Cystic Fibrosis - Heat Map and Analysis
Cystic fibrosis (CF) is a progressive genetic condition and is the result of a patient inheriting a faulty cystic fibroses transmembrane conductance regulator (CFTR) gene from both parents. The defective CFTR genes produce faulty CFTR proteins on the body’s epithelial cells, and result in the buildup of a thick and sticky mucus in the lungs and pancreas. Historically therapeutic options have focused heavily on treating the symptoms, but despite being clinically and commercially successful have failed to address the faulty CFTR proteins that cause the disease. This unmet need has led to the development of CFTR modulators.
The treatment algorithm patients receive is likely to consist of an antimicrobial, a mucolytic agent, pancreatic enzymes and possibly a CFTR modulator. This tabular heatmap framework, designed to provide an easily digestible summary of these clinical characteristics, provides detailed information on all late-stage clinical trial results for products in the CF market and Phase III or Preregistration stages of the pipeline. These are split along drug class lines, and are therefore reflective of the treatment algorithm.
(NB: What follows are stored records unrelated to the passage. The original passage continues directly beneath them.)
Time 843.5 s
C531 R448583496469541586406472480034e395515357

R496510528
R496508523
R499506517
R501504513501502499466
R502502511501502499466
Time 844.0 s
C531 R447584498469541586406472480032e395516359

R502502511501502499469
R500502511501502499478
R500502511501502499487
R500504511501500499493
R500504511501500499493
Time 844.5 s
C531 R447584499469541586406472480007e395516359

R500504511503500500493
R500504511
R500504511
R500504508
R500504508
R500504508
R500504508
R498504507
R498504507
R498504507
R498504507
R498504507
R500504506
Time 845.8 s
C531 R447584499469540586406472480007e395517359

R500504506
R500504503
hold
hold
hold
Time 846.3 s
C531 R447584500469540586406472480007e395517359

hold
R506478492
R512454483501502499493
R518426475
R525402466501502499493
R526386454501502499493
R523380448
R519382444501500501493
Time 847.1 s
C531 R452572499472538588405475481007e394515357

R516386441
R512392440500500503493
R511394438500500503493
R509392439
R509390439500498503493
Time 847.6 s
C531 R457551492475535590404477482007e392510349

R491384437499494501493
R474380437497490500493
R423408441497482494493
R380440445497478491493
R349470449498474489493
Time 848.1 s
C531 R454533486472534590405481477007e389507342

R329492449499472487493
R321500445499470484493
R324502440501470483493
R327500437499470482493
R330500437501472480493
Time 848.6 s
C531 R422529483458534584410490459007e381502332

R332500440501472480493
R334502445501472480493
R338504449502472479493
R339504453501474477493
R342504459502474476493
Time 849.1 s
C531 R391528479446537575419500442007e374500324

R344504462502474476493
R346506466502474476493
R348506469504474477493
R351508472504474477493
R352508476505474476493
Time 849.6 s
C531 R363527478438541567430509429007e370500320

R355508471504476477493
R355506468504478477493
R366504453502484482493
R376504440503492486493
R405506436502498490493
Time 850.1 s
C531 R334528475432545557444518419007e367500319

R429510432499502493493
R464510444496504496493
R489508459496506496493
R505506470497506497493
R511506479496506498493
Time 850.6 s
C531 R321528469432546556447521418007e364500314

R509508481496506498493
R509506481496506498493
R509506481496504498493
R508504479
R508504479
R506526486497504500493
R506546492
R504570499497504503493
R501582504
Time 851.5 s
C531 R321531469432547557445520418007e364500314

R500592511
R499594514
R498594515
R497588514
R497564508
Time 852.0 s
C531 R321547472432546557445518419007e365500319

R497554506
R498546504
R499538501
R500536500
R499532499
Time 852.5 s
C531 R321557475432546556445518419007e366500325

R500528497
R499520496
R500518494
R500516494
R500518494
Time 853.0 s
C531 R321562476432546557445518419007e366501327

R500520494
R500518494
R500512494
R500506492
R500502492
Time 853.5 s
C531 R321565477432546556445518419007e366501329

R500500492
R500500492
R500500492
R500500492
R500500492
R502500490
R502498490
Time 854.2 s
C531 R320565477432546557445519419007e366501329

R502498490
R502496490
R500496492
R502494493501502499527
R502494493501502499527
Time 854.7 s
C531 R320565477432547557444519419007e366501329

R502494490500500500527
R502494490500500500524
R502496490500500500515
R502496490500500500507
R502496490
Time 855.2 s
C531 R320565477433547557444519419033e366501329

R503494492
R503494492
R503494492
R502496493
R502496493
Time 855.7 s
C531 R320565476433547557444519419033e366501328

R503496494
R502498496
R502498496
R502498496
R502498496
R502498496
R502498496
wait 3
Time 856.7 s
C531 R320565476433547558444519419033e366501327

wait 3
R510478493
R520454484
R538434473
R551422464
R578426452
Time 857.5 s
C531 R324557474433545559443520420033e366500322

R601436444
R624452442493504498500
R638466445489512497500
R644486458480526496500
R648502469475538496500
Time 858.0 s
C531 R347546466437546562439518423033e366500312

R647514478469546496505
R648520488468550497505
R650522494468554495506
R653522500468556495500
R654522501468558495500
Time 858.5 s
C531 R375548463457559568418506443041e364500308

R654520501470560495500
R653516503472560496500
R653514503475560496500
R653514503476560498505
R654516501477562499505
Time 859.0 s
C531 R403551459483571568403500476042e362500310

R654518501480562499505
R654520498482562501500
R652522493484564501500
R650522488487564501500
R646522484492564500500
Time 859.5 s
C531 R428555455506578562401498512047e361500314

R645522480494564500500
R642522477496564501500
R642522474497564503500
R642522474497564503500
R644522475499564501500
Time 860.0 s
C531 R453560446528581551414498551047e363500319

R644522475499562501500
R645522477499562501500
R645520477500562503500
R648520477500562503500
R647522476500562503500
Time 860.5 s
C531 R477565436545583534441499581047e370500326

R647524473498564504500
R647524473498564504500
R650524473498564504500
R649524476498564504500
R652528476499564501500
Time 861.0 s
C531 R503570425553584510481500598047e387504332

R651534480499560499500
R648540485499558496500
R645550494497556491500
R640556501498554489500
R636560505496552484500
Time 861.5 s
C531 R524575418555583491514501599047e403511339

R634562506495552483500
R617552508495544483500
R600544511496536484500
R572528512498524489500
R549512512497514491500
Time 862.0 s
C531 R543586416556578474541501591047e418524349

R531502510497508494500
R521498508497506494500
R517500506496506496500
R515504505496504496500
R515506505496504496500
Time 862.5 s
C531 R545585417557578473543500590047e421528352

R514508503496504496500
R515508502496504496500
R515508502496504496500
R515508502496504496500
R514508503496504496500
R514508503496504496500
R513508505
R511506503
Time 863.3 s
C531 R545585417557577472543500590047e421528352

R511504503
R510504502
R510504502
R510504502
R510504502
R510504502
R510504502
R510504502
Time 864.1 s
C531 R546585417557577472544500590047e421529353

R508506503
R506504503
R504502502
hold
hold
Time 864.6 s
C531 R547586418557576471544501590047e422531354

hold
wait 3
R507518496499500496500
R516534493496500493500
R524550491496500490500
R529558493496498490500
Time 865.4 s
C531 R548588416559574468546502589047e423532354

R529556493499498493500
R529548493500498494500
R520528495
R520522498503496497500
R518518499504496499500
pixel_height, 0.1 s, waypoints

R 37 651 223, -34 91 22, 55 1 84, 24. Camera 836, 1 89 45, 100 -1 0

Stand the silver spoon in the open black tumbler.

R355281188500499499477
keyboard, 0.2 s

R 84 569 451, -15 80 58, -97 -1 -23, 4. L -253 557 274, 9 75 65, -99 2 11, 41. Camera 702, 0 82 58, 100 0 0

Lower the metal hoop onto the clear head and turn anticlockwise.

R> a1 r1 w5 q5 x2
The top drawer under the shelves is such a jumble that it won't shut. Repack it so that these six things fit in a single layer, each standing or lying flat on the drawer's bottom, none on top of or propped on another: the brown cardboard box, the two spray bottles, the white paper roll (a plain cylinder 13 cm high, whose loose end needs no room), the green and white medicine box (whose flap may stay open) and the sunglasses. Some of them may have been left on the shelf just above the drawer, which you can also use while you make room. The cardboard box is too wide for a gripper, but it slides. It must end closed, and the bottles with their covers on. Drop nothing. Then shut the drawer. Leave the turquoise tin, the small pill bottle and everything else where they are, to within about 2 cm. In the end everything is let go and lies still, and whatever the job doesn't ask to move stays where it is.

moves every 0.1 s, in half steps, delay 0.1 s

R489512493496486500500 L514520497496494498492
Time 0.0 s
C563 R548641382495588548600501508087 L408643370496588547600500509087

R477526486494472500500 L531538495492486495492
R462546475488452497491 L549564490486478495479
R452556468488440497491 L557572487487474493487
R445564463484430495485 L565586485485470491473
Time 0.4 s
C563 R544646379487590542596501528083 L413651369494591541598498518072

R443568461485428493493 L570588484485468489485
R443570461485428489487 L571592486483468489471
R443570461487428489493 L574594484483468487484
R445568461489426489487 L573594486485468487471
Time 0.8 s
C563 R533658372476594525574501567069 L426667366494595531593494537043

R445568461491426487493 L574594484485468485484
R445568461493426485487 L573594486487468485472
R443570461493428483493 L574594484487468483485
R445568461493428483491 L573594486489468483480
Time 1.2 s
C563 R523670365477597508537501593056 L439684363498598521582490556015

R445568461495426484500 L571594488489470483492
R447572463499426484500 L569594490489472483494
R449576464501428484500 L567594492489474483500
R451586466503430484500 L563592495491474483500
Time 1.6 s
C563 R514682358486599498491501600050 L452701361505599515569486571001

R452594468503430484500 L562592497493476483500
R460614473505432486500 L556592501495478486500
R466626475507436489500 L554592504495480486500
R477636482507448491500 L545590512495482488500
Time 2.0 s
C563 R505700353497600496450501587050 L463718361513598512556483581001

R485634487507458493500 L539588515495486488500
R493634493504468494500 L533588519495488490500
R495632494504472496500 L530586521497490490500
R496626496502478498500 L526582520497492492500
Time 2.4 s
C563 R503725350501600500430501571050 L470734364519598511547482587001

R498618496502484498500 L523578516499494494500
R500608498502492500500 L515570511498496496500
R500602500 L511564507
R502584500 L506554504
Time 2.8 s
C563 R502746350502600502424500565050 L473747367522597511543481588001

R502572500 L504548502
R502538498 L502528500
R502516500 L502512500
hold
All safety and efficacy endpoints reported in these trials are displayed. In addition, key study characteristics such as the size, composition and patient segment of the study population are provided. These results are presented in a visually accessible, color-coded manner in order to maximize ease of use.
The accompanying text provides a detailed analysis of the clinical benchmarks set by the current market landscape, and the anticipated changes to these benchmarks, and to the treatment algorithm, as a result of the late-stage pipeline.